To add items to the dictionary, you can use square brackets:

en_de['dog'] = 'Hund'

This line creates an item that maps the key 'dog' to the value 'Hund'. If we print the dictionary now, we see a key-value pair with a colon between the key and value:

print(en_de)  # prints {'dog': 'Hund'}

This output format is also an input format. For example, you can create a new dictionary with three items:

en_de = {'dog': 'Hund', 'cat': 'Katze', 'guinea pig': 'Meerschweinchen'}

If you print en_de, you will see {'dog': 'Hund', 'cat': 'Katze', 'guinea pig': 'Meerschweinchen'}. ¹

To access a value in a dictionary, you can also use the square brackets:

print(en_de['cat'])  # prints Katze

If the key isn't in the dictionary, you get an error:

print(en_de['eagle'])  # gives us an error: KeyError: 'eagle'

So far, we've seen that square brackets are used to look up values in a dictionary, and also to add new items to a dictionary. It turns out that they are also used to change an existing mapping. For example, if we wanted our en_de dictionary to store the Swiss dialect German words, we could update our dictionary like so to account for this change:

en_de['dog'] = 'Hundli'
print(en_de)  # prints {'dog': 'Hundli', 'cat': 'Katze', 'guinea pig': 'Meerschweinchen'}

But we speak High German, so let's put it back:

en_de['dog'] = 'Hund'

2.1) Dictionary operations: `{}` `len(d)` `d[key] = value` `{1: [2]} == {1: [2]}`

In addition to creating empty dictionaries with {} and accessing or setting the values of a dictionary with indexing en_de['dog'] = 'Hund', we can quickly determine the number of dictionary keys using len. For example:

>>> en_de = {'dog': 'Hund', 'cat': 'Katze', 'guinea pig': 'Meerschweinchen'}
>>> len(en_de)  # how many keys are in this dictionary?
3

We can also determine whether two dictionaries are equal with ==. While sequences check for equality by checking that all the elements are equal and in the same order, dictionary equality checks that both dictionaries have the exact same key-value items, in any order:

>>> en_de == {'dog': [], 'cat': [], 'guinea pig': []}
False  # not equal because keys have different values
>>> en_de == {'guinea pig': 'Meerschweinchen', 'cat': 'Katze', 'dog': 'Hund'}
True   # equal becauase same keys with same values, even though different order

2.2) Hashability

Importantly, dictionaries are not limited to containing strings. They can have arbitrary (any) objects as values, and arbitrary hashable objects as keys. An object is hashable if it has an unchanging hash value. You can determine whether an object is hashable by calling the hash function on it, which returns an integer. For example:

>>> hash(5)
5
>>> hash("hello")
-3280404559733277131
>>> hash(None)
-9223363241310935348
>>> hash(5.4)
922337203685478405
>>> hash((1, 2, 3))
529344067295497451

Calling the hash function on an unhashable object will raise a TypeError:²

>>> hash([1,2,3])
    ...
TypeError: unhashable type: 'list'
>>> hash(([1, 2], 3))
    ...
TypeError: unhashable type: 'list'
>>> hash ({"Hund": "dog"})
    ...
TypeError: unhashable type: 'dict'

Note that the hash value of an object can change between different runs of the same program. However, while a program is running, a hashable object will have a constant hash value. Additionally, objects that are equal (meaning object1 == object2 is True) will have the same hash value.

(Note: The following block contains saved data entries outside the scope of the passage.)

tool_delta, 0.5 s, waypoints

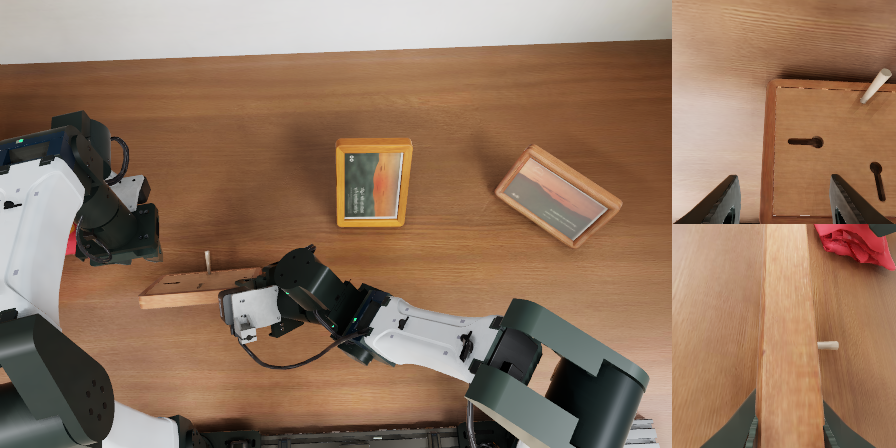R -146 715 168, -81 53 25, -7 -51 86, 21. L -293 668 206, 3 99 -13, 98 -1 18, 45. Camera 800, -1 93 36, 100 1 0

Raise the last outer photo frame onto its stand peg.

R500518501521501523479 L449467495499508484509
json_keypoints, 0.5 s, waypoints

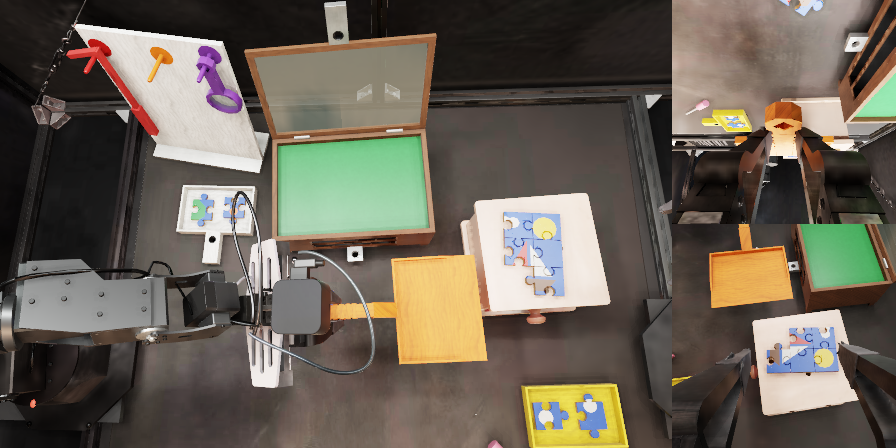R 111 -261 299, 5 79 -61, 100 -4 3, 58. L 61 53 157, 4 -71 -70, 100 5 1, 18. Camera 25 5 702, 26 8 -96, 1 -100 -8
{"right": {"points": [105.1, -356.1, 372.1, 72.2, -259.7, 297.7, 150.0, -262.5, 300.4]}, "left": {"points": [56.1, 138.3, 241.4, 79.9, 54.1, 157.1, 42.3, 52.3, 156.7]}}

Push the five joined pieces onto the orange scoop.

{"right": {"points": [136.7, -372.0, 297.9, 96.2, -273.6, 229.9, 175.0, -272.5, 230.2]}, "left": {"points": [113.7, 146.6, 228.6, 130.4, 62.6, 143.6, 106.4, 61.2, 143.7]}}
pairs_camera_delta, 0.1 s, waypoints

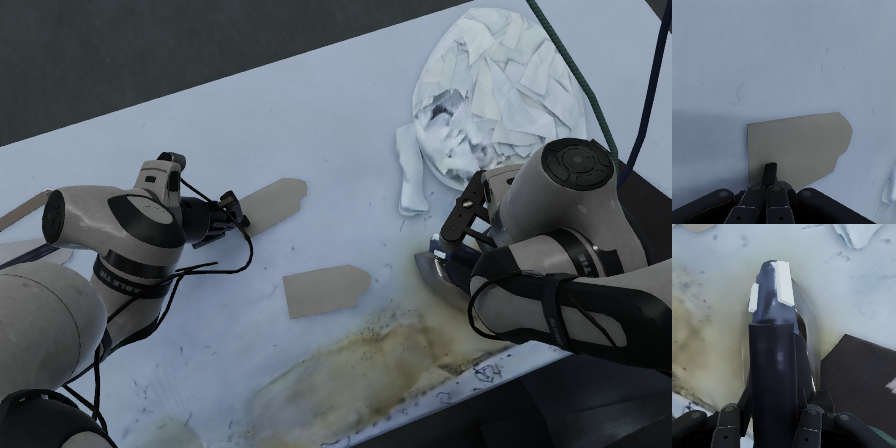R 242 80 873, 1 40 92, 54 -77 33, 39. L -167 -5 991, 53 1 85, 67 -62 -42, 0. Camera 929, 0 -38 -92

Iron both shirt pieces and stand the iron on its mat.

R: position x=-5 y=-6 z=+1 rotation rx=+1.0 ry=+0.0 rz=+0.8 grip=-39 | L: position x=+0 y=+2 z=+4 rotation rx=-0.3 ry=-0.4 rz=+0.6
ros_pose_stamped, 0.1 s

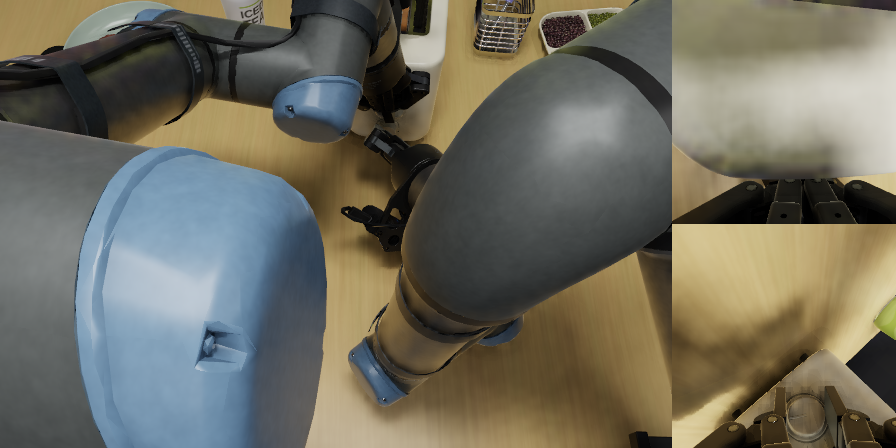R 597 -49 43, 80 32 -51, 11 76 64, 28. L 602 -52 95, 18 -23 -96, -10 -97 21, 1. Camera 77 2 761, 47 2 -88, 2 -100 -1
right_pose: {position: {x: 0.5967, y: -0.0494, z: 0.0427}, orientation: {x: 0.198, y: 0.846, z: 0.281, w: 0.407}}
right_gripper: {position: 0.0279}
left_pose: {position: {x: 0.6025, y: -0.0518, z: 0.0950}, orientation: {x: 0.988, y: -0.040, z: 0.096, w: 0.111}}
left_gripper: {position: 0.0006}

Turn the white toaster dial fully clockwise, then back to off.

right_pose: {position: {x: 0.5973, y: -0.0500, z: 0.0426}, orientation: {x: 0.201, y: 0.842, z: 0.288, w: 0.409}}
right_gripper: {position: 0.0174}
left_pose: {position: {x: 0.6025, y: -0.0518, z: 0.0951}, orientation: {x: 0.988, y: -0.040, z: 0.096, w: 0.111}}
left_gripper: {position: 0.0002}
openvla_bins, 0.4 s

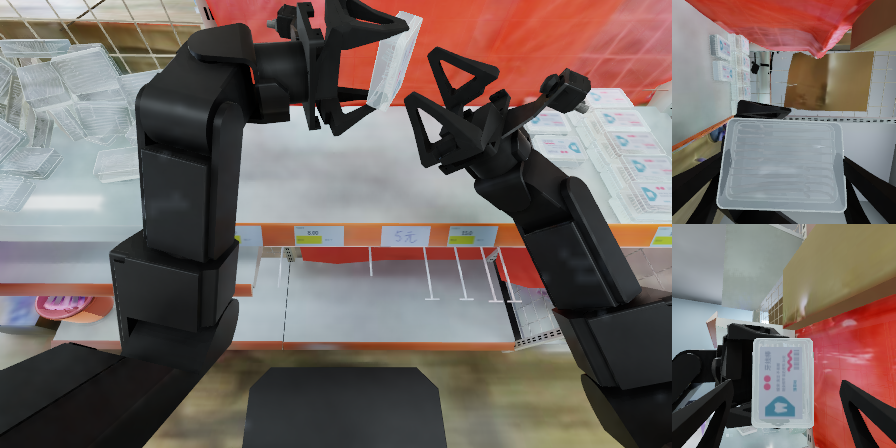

In general, None and all ints, floats, booleans, and strings are hashable because they are immutable. Lists, dictionaries, and other mutable objects that can change are not hashable because their hash value is not guaranteed to be constant. Tuples are hashable only if all the elements inside the tuple are hashable (which is why ((1, 2), 3) is hashable but ([1, 2], 3) is not.)

Python implements dictionaries as a structure called a hash map. The details of this kind of structure are a bit beyond the scope of this class, but it is sufficient to know that the hash value of a key must be constant because the hash value is used to find the location in memory where the key's value is stored.

2.3) Example: Letter Frequency

Suppose you are given a string and you want to count how many times each letter appears. There are several ways you could do it:

You could create 26 variables, one for each letter of the alphabet. Then you could traverse the string and, for each character, increment the corresponding counter, probably using a chained conditional.
You could create a list with 26 elements. Then you could convert each character to a number, use the number as an index into the list, and increment the appropriate counter.
You could create a dictionary with characters as keys and counters as the corresponding values. The first time you see a character, you would add an item to the dictionary. After that you would increment the value of an existing item.

Each of these options performs the same computation, but each of them implements that computation in a different way.

An advantage of the dictionary implementation is that we don't have to know ahead of time which letters appear in the string and we only have to make room for the letters that do appear.

Here is what the code might look like:

def letter_count(string):
    '''
    Given a string, create a dictionary that counts the frequency of each character.
    '''
    counter = {} # make a new dictionary
    for char in string:
        if char not in counter:
            counter[char] = 1  # initialize count of new letter
        else:
            counter[char] += 1 # increment count of old letter
    return counter

The first line of the function creates an empty dictionary counter. The for loop traverses the string. Each time through the loop, if the character char is not in the dictionary, we create a new item with key char and the initial value 1 (since we have seen this character once). If char is already in the dictionary, we increment counter[char].

If we printed the result of letter_count('brontosaurus'), python would output:

{'b': 1, 'r': 2, 'o': 2, 'n': 1, 't': 1, 's': 2, 'a': 1, 'u': 2}

This indicates that the letters 'b' and 'n' appear once; 'r' appears twice, and so on.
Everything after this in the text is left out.